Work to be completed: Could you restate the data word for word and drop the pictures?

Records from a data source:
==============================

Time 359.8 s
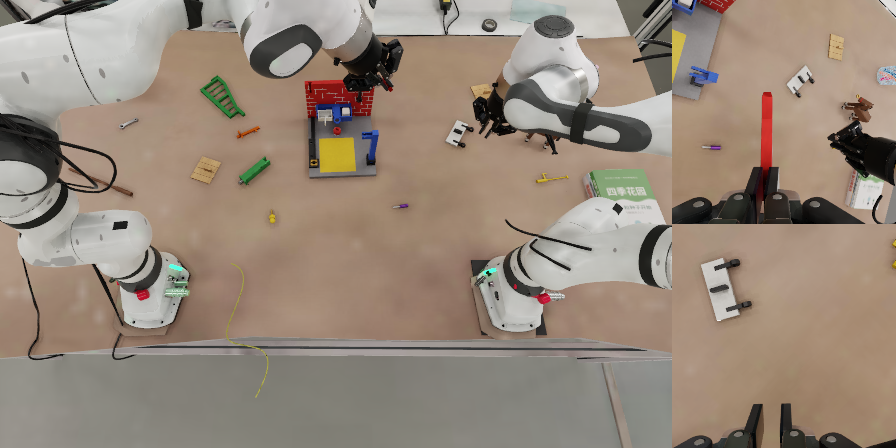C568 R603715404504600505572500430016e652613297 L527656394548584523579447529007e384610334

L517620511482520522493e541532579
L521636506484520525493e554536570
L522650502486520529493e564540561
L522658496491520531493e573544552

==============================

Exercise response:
Time 359.8 s
C568 R603715404504600505572500430016e652613297 L527656394548584523579447529007e384610334

L517620511482520522493e541532579
L521636506484520525493e554536570
L522650502486520529493e564540561
L522658496491520531493e573544552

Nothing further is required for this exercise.